Joseph hesitated. It would be a relief to share his thoughts, even if as soon as tomorrow he would wish he had not. “Actually . . . yes,” he said slowly, looking not at Matthew but beyond him. The light was fading on the river, and the firelike scarlet and yellow poured out across the flat horizon from the trees over by Haslingfield right across to the roofs of Madingley.

“I’ve discovered Sebastian was capable of blackmail,” he said miserably. Even the words hurt. “I think he blackmailed Harry Beecher over his love for the master’s wife. For nothing so obvious as money—just for favor, and I think maybe for the taste of power. It would have amused him to exert just a very subtle pressure, but one that Beecher didn’t dare resist.”
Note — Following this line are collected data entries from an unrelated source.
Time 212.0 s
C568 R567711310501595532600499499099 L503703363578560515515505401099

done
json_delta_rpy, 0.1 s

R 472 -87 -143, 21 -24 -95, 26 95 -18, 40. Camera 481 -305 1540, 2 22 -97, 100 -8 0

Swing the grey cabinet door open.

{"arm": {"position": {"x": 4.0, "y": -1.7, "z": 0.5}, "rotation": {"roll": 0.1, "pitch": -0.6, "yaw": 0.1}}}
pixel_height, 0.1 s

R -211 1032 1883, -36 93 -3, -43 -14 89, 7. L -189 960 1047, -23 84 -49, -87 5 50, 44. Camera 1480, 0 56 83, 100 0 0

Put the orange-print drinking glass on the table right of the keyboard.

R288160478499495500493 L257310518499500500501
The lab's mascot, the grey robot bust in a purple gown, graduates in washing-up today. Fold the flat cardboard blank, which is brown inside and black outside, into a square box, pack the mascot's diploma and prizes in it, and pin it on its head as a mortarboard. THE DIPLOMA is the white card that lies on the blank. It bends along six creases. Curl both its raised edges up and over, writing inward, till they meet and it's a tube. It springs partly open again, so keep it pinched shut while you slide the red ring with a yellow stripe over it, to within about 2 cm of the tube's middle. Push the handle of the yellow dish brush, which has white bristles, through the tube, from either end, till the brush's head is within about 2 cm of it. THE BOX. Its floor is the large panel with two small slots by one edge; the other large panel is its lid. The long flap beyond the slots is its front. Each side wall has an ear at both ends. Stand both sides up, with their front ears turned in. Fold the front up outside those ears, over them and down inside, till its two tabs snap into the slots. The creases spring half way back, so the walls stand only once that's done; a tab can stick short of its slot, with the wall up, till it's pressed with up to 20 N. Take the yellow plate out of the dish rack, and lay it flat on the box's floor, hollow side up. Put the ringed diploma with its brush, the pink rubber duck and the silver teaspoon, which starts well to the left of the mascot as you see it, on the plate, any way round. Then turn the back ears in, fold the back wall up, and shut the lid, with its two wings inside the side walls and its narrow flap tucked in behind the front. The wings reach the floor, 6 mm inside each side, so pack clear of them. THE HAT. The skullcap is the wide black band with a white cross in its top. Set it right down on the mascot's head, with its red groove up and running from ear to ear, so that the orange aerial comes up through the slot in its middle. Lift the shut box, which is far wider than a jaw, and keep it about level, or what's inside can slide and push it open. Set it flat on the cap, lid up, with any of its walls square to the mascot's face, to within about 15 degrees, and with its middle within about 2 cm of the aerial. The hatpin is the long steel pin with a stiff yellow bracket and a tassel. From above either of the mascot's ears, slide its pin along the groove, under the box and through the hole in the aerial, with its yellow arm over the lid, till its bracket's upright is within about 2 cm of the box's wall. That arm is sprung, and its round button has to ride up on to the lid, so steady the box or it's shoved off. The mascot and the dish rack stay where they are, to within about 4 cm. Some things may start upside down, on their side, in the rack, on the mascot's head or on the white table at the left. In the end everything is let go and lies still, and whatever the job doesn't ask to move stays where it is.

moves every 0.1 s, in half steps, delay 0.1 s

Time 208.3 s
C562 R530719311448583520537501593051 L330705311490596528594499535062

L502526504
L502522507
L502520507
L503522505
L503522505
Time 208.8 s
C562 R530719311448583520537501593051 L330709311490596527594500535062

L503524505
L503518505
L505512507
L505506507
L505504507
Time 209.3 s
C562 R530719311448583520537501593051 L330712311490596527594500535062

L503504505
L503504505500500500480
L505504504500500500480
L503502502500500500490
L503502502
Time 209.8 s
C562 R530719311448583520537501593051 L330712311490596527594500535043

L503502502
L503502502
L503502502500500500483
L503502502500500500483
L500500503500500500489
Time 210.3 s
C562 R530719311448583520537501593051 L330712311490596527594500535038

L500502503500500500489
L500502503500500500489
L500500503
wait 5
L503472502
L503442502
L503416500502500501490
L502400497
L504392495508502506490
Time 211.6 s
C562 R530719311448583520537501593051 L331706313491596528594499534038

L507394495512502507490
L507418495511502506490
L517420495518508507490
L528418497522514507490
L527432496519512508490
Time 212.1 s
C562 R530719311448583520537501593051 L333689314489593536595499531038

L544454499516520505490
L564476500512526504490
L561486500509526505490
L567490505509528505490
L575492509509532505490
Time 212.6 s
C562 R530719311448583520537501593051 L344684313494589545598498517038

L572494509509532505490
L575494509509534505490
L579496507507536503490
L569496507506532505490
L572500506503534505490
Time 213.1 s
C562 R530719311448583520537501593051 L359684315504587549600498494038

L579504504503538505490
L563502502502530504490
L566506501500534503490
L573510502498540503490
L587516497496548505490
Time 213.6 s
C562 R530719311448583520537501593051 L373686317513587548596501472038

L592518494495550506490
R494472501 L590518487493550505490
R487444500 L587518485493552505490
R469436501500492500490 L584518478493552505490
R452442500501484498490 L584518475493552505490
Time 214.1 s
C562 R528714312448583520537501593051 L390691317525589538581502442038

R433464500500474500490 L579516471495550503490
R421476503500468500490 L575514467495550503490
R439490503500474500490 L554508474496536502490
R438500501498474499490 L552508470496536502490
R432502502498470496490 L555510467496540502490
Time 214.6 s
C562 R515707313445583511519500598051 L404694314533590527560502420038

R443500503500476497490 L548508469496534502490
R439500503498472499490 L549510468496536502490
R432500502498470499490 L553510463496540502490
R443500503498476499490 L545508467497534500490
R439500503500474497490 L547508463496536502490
“Are you sure?” Matthew asked, his face puckering with doubt. There was not the denial in his voice Joseph hungered to hear. He had overstated the case deliberately, waiting for Matthew to say it was nonsense. Why didn’t he?

“No!” he replied. “No, I’m not sure! But it looks like it. He lied as to where he was. He’s engaged to a girl his mother probably picked out for him, but he’s got a girlfriend of his own in one of the pubs in Cambridge. . . .” He saw Matthew’s look of amusement. “I know you think that’s just natural youth,” he said angrily. “But Mary Allard won’t! And I don’t think Regina Coopersmith will, either, if she ever finds out.”

“It’s a bit shabby,” Matthew agreed, the flicker of humor still in his eyes. “A last fling before the doors of propriety close him in forever with Mother’s choice. Why hadn’t he the guts to say so?”

“I’ve no idea! I didn’t know anything about it! Anyway, he would never have married Flora, for heaven’s sake. She’s a barmaid. She’s also a pacifist.”